Source : FISH ’S Clinical psychopathology
Body image distortions
Hyperschemazia, or the perceived magnification of body parts, can occur with a variety of organic and psychiatric conditions. When part of the body is painful it may feel larger than normal. When there is partial paralysis of a limb, the affected segment feels heavy and large, as in Brown–Sequard paralysis when the side with the extrapyramidal signs is hyperschematic, in peripheral vascular disease, in multiple sclerosis and following thrombosis of the posterior inferior cerebellar artery. In the latter two the hyperschemazia is unilateral. It may also occur in non-organic conditions such as hypochondriasis, depersonalisation and conversions disorder, and the distortion of image that is associated with feelings of fatness in anorexia nervosa is probably the best known.
The perception of body parts as absent or diminished is known as aschemazia or hyposchemazia respectively and is most likely to occur in parietal lobe lesions such as in thrombosis of the right middle cerebral artery, following transaction of the spinal cord or in health volunteers when
underwater. Hyposchemazia must be distinguished from nihilistic delusions.
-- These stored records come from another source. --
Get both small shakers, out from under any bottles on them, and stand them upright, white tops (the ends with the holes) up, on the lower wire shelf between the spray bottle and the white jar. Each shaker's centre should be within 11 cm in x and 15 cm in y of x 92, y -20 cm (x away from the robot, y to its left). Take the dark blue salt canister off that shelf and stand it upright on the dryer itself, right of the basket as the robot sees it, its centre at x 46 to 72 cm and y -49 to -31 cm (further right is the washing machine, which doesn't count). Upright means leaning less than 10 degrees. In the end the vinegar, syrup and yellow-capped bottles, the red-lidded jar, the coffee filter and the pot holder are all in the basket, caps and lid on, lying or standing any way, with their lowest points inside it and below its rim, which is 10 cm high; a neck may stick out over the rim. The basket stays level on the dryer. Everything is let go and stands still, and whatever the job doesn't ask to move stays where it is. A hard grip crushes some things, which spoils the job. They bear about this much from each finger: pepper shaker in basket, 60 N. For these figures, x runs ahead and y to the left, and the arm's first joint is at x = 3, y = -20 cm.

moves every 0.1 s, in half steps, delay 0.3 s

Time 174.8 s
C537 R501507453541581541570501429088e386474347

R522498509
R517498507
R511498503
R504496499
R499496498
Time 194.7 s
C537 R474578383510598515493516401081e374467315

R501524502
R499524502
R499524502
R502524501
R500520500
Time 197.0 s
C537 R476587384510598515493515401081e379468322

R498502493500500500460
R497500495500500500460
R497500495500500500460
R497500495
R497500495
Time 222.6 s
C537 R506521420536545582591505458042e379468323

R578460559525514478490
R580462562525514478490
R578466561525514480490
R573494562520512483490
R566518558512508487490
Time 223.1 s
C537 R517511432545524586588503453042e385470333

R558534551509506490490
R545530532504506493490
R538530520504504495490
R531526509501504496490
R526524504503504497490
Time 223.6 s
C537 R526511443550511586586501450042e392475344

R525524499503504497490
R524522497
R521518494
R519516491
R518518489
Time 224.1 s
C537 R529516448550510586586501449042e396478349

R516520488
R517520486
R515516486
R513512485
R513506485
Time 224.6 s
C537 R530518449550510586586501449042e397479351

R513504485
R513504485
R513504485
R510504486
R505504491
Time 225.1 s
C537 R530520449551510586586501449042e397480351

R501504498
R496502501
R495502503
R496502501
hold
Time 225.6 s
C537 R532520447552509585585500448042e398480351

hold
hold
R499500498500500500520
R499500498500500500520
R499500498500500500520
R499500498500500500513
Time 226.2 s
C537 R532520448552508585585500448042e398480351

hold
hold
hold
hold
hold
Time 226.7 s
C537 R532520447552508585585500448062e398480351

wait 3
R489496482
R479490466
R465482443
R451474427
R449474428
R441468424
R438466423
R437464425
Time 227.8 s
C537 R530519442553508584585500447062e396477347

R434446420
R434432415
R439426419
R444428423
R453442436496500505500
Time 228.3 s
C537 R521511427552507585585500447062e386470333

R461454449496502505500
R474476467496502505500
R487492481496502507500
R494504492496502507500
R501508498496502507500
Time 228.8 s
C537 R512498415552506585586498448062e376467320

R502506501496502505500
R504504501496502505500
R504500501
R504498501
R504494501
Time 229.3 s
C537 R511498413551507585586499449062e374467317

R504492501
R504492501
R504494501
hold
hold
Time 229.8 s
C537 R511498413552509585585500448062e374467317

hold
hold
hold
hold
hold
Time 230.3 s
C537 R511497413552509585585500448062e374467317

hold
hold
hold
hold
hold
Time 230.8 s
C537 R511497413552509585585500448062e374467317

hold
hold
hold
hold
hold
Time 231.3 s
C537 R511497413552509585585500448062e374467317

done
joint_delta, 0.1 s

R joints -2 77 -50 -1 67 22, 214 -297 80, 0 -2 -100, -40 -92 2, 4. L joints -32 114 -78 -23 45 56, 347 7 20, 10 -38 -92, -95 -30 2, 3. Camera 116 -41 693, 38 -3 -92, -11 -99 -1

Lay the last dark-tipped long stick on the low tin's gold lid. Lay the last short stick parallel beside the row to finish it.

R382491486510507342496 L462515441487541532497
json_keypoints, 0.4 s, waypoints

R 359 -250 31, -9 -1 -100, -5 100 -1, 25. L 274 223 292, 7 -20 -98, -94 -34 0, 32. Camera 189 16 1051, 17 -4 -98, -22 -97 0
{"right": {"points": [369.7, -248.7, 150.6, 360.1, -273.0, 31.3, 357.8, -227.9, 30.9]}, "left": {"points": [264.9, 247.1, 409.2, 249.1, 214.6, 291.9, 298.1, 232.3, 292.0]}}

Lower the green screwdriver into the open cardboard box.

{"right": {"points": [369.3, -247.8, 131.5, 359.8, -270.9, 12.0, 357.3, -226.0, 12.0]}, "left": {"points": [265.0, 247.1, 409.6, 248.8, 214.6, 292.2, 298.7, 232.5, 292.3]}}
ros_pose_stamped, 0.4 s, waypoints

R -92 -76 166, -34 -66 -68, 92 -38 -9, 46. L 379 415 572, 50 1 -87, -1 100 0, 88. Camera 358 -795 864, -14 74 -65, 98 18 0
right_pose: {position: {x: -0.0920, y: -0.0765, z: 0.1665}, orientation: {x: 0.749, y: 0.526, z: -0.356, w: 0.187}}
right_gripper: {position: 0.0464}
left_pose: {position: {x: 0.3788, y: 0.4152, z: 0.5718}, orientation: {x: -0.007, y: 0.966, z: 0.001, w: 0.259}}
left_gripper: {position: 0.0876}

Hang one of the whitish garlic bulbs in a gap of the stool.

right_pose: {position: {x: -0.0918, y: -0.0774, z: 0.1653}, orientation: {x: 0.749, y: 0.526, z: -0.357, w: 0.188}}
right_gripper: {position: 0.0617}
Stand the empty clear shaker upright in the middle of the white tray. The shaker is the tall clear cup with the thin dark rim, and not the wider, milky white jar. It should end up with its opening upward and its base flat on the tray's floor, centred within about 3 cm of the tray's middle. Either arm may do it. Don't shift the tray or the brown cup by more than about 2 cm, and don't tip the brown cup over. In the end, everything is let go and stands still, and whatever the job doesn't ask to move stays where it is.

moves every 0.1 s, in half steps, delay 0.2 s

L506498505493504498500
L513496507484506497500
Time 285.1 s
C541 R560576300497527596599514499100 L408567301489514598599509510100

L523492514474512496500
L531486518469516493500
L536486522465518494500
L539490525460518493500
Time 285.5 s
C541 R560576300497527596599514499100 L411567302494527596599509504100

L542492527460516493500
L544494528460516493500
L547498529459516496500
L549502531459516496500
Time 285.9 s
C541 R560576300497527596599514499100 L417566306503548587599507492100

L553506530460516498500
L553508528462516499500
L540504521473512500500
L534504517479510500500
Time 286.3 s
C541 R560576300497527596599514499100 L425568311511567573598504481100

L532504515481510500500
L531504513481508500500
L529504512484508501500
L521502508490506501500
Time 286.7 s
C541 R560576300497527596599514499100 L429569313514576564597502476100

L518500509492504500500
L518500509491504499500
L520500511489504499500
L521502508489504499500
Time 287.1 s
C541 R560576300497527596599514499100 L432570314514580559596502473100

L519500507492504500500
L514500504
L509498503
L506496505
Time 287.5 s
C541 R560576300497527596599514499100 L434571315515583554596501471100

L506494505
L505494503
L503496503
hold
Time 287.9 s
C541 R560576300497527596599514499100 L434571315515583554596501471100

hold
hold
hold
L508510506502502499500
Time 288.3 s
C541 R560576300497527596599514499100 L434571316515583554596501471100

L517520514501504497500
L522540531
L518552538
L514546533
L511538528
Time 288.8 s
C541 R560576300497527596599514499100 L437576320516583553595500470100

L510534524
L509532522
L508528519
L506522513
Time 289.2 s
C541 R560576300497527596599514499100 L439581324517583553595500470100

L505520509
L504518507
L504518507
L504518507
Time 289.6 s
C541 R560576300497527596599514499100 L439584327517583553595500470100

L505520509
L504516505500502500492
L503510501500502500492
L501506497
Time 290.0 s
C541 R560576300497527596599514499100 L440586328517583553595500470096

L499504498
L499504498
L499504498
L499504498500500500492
Sims’ (2003) comprehensive description of body image distortions cites Critchley (1950) as describing a patient with a parietal lobe infarct who had complex hyper- and hyposchemazia, ‘It felt as if I was missing one side of my body (the left), but it also felt as if the dummy side was lined with a piece of iron so heavy that I could not move it … I even fancied my head to be narrow, but the left side from the centre felt heavy, as if filled with bricks’.
Koro or the belief that the penis is shrinking and will retract into the abdomen and cause death is found in South-East Asia and is thought to be due to a faulty understanding of anatomy. The diagnostic equivalent is probably anxiety disorder. Paraschemazia or distortion of body image is described as a feeling that parts of the body are distorted or twisted or separated from the rest of the body and can occur in association with hallucinogenic use, with an epileptic aura and with migraine on rare occasions.
Hemisomatognosia is a unilateral lack of body image in which the person behaves as if one side of the body is missing and it occurs in migraine or during an epileptic aura. Anosognosia is ‘denial of illness’ and one study (Cutting, 1978) found that 58% of those with right hemisphere strokes
denied their hemiplegia early after stroke and refused to admit to any weakness in their left arm. This belief typically remains despite manifest demonstration that it is paralysed. Some patients show bizarre attitudes to their paralysed limb, known as somatoparaphrenia (delusional beliefs about
the body). They may have too many, they may be distorted, inanimate, severed or in other ways abnormal (Halligan et al, 1995). They may claim the limb belongs to a specified other person (Bisiach et al, 1991). Hemispatial neglect is the neglect of the hemispace on the contralateral side to the lesion when performing tasks, and a specific example, Gerstmann syndrome (lesion of dominant parietal lobe) consists of agraphia, acalculia, finger agnosia and right/left disorientation.